Abstract

A long-term warming pattern of global subsurface ocean was detected separately from other natural variations. Three dominant modes were extracted: a long-term warming mode, a mode related to the El Nino/Southern Oscillation, and a mode related to the Atlantic Multidecadal Oscillation. The long-term warming mode explained 78 % of the global mean temperature variance from the surface to a depth of 300 m, and the other two modes could explain most of the residual variance. Subsurface warming associated with the long-term warming mode was strong in the subtropics. In contrast, there was a local minimum of warming in the northern hemisphere subarctic ocean, and warming was suppressed in subsurface waters south of the equator.
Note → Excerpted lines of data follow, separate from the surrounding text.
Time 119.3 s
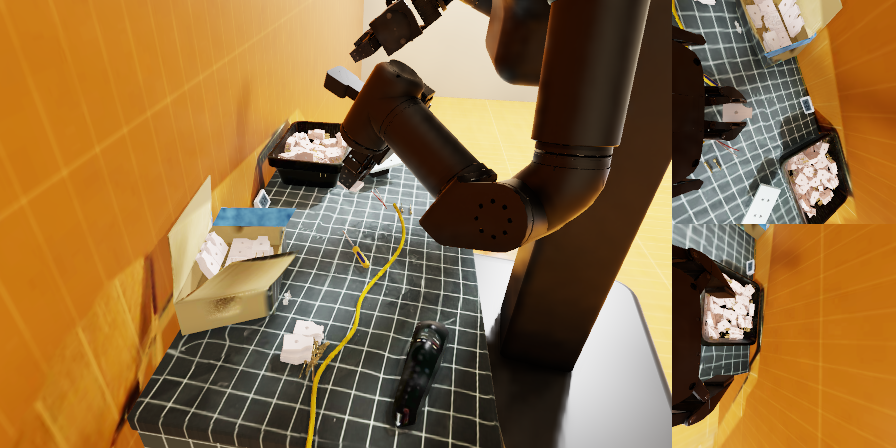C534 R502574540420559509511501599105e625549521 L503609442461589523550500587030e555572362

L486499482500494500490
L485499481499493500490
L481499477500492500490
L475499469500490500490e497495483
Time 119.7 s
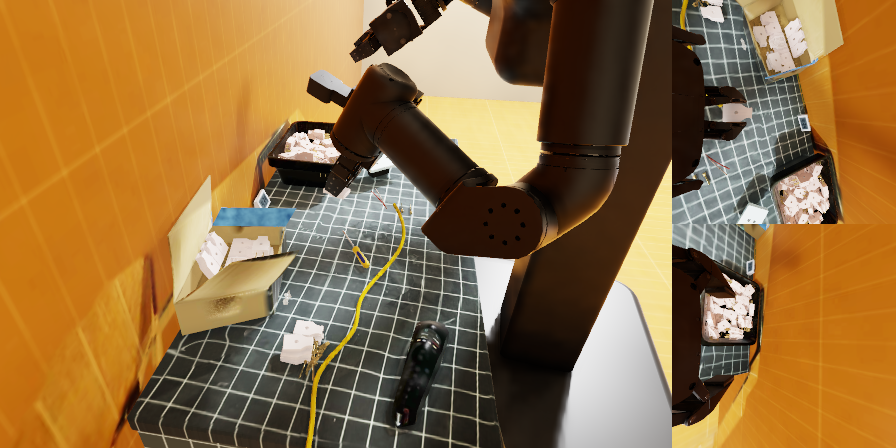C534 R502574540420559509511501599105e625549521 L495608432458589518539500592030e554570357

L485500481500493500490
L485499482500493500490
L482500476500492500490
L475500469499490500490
Atmospheric changes associated with the long-term warming mode showed negative (positive) sea level pressure anomalies at high (middle) latitudes in both hemispheres, and an intensification and/or a poleward expansion of mid-latitude westerlies. Wind stress curl changes were negative in the subtropics and positive in the subarctic of the northern hemisphere; changes that were consistent with the strong warming in the subtropics and the local minimum of warming in the subarctic. Warming of Southern Ocean subsurface waters coincided with southward migration and intensification of westerly winds, whereas surface warming to the south of 50°S was suppressed, probably by strengthened northward Ekman transport. Positive wind stress curl off the equator with weakening of the tropical easterly winds in the Pacific and Indian Oceans was consistent with the subsurface negative temperature anomaly there.